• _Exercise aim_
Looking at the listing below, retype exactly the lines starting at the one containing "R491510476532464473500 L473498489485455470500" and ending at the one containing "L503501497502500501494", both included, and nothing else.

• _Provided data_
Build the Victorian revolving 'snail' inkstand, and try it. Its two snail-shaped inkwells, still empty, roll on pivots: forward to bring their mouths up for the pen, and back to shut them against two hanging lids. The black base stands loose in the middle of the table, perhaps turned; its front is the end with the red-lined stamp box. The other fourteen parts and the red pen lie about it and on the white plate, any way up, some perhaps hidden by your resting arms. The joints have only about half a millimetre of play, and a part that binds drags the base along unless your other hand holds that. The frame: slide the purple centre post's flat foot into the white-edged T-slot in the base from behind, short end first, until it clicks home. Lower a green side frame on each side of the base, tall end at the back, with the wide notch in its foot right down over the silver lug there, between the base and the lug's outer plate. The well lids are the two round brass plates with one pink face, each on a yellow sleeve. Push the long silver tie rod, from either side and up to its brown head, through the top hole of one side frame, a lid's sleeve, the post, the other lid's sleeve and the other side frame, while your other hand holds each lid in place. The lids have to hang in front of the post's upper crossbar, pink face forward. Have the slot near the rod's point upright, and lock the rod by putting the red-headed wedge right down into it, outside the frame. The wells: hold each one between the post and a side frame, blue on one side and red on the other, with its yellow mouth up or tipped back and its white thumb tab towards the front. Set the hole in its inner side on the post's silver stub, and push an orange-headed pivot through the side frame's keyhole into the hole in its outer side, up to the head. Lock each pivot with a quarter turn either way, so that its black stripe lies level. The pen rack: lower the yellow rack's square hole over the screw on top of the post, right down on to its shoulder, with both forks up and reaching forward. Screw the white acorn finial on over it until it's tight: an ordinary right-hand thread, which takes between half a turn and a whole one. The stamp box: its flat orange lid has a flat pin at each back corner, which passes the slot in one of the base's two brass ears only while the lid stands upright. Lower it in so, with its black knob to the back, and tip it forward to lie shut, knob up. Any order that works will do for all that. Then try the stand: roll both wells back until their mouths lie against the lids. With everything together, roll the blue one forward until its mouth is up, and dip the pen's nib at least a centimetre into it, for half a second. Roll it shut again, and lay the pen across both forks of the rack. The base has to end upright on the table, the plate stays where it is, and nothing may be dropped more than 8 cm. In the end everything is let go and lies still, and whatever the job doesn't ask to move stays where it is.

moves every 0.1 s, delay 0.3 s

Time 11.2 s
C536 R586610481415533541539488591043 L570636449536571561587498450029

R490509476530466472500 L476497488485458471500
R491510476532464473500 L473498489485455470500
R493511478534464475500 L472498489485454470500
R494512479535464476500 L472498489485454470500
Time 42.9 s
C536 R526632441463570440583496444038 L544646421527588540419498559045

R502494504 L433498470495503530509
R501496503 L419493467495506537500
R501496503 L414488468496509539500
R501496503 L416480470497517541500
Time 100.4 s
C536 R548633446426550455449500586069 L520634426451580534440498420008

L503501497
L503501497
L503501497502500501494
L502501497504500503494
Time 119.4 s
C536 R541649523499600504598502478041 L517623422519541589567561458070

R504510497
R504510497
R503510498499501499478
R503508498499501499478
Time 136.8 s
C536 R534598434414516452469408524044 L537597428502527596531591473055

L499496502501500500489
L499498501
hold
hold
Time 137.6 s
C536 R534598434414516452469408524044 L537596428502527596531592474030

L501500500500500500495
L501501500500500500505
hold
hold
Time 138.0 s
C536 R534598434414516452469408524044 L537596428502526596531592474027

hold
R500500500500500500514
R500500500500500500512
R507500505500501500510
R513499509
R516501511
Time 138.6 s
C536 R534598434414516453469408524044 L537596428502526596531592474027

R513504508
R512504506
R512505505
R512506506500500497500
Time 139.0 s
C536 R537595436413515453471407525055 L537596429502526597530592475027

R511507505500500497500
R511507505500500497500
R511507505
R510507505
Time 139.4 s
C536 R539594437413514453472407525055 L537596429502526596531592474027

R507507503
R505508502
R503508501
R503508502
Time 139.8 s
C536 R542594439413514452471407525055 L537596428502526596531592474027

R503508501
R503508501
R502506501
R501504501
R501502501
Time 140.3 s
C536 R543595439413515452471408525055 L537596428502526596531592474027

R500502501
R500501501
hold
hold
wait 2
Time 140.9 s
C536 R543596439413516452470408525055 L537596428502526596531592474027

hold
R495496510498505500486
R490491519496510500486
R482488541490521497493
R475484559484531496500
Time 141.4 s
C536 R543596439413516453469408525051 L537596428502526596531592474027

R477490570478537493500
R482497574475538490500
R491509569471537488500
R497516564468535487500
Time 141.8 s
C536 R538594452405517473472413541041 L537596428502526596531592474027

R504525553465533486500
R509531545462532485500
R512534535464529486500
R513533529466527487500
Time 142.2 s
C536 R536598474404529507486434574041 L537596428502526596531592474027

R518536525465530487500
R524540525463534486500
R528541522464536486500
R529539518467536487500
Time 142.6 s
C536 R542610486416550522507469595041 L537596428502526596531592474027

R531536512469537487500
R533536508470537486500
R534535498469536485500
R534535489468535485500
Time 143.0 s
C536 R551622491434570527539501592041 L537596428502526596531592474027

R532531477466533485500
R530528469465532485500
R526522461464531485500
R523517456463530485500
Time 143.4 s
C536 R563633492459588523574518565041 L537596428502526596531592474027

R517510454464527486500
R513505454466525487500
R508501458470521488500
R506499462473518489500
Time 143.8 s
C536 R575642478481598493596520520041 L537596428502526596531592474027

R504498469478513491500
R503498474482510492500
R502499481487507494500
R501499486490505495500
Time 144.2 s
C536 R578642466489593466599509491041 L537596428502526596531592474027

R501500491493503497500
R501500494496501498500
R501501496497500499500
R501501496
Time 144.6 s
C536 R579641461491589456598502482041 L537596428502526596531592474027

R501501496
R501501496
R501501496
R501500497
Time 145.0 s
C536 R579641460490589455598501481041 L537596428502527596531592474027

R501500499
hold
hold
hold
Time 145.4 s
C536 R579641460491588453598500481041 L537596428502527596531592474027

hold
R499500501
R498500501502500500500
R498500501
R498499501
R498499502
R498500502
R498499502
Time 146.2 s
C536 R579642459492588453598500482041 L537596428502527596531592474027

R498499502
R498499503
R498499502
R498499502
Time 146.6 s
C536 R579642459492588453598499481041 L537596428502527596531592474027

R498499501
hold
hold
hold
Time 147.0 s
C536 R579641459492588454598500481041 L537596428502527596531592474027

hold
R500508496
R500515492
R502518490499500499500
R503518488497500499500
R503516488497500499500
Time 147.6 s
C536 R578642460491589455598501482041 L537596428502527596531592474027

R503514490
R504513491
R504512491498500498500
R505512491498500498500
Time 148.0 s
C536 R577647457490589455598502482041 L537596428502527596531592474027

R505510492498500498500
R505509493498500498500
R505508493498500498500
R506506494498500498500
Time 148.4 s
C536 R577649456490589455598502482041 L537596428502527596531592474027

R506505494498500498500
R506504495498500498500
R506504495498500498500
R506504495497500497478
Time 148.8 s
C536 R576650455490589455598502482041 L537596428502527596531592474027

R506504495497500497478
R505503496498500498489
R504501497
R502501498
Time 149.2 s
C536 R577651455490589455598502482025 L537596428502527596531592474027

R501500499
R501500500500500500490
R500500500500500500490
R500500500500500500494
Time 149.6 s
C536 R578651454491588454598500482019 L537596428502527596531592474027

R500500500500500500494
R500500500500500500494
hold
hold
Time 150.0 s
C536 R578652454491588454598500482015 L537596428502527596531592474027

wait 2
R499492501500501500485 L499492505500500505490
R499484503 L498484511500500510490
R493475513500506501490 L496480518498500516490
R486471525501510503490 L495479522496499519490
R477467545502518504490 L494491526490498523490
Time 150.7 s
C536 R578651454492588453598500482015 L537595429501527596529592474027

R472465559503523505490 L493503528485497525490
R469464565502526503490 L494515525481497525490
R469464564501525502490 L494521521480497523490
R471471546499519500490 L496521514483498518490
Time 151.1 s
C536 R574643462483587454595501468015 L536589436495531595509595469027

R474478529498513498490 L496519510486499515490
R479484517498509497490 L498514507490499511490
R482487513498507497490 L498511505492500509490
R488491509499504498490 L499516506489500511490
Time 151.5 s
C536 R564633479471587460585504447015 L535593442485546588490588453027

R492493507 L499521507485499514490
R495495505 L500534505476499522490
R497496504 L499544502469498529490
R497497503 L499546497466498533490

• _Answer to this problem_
R491510476532464473500 L473498489485455470500
R493511478534464475500 L472498489485454470500
R494512479535464476500 L472498489485454470500
Time 42.9 s
C536 R526632441463570440583496444038 L544646421527588540419498559045

R502494504 L433498470495503530509
R501496503 L419493467495506537500
R501496503 L414488468496509539500
R501496503 L416480470497517541500
Time 100.4 s
C536 R548633446426550455449500586069 L520634426451580534440498420008

L503501497
L503501497
L503501497502500501494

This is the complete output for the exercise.